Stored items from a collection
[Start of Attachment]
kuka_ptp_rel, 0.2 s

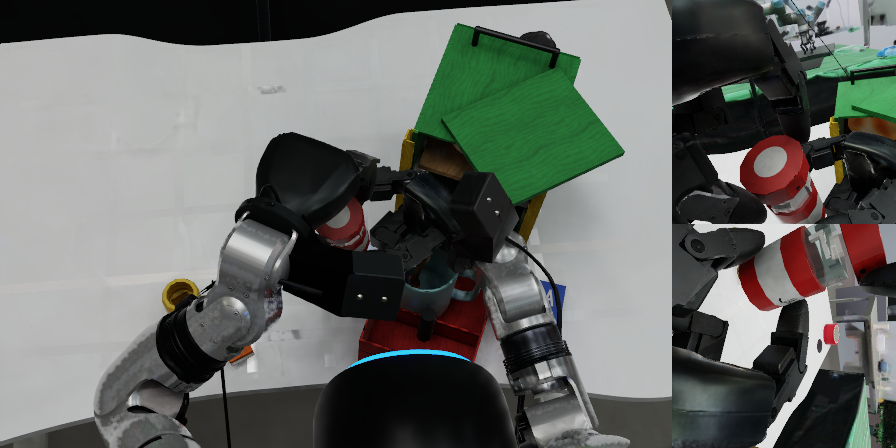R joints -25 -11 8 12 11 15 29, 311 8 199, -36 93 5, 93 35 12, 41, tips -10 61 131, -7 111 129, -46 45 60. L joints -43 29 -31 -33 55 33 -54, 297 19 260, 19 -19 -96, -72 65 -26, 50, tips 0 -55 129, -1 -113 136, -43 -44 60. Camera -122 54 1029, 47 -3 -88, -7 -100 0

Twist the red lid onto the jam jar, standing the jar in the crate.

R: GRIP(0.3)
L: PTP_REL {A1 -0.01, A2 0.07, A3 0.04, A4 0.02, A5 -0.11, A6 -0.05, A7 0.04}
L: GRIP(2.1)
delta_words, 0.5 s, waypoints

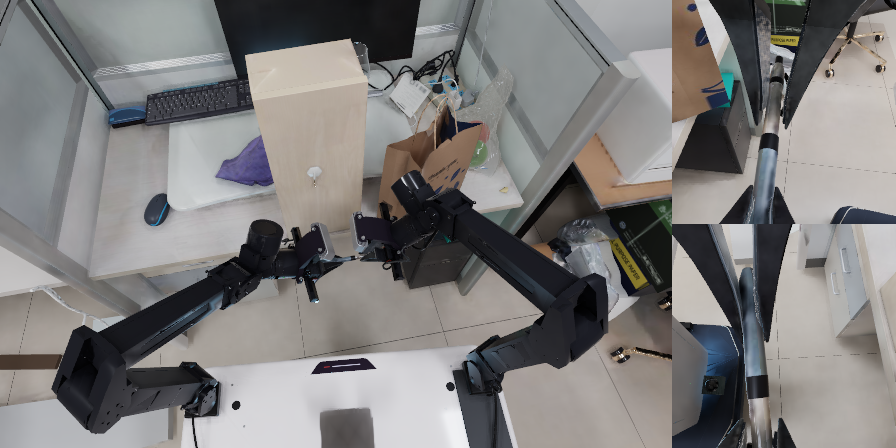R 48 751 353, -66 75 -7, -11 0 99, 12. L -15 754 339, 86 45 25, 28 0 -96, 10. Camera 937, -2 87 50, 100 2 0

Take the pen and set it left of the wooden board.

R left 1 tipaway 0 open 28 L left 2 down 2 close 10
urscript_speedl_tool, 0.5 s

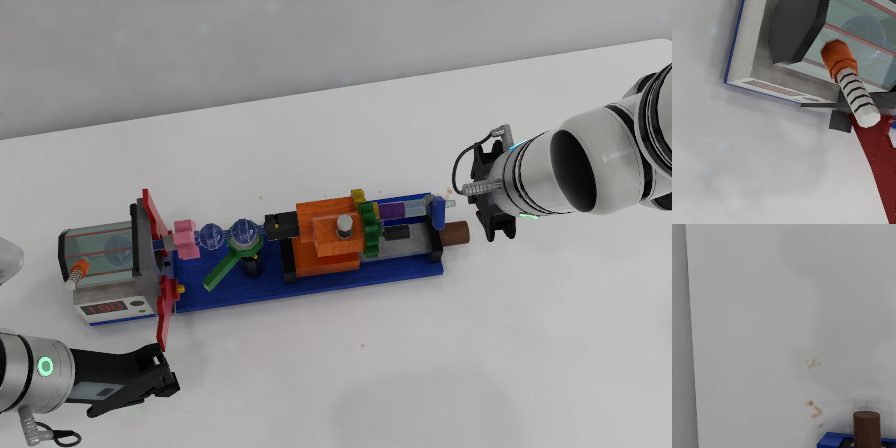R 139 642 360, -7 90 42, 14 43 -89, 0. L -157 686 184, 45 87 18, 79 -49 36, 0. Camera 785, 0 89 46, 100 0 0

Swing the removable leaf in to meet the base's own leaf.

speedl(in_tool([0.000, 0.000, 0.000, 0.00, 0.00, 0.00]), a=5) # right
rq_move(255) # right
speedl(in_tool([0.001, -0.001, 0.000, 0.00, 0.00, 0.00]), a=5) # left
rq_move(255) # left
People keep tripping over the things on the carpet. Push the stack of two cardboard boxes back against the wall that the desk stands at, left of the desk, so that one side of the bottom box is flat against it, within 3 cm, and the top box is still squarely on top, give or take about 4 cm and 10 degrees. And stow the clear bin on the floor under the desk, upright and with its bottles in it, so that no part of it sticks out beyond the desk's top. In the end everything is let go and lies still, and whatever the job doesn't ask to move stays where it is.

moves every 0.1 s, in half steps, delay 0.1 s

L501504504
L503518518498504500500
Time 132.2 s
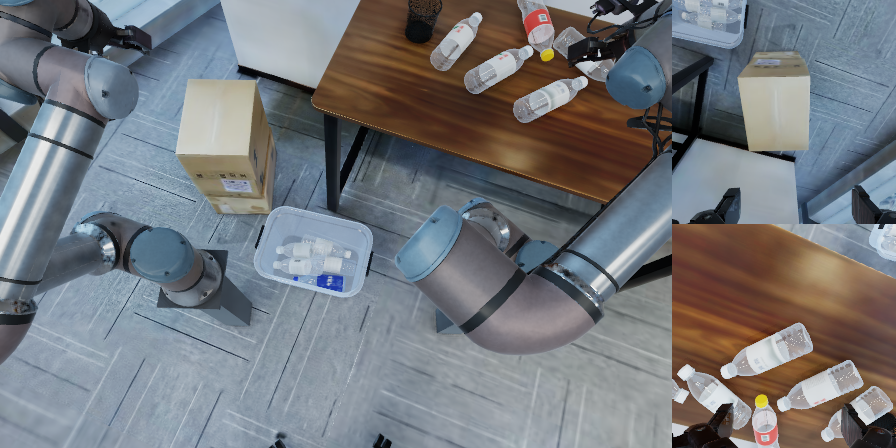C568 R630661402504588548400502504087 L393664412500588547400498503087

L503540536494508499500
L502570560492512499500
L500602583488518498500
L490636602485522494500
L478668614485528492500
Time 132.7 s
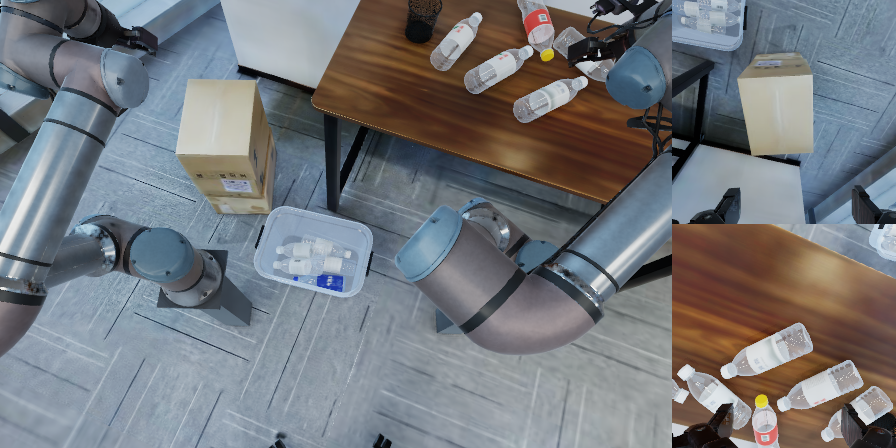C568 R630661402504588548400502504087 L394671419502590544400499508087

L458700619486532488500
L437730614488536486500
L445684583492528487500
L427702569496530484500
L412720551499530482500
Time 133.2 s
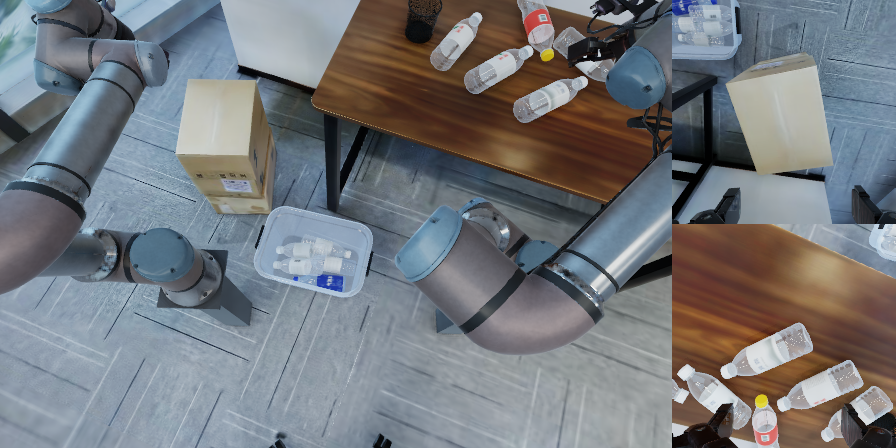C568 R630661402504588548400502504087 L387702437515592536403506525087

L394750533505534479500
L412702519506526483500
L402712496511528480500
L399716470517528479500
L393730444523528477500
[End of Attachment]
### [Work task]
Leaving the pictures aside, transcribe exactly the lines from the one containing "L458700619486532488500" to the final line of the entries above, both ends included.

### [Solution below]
L458700619486532488500
L437730614488536486500
L445684583492528487500
L427702569496530484500
L412720551499530482500
Time 133.2 s
C568 R630661402504588548400502504087 L387702437515592536403506525087

L394750533505534479500
L412702519506526483500
L402712496511528480500
L399716470517528479500
L393730444523528477500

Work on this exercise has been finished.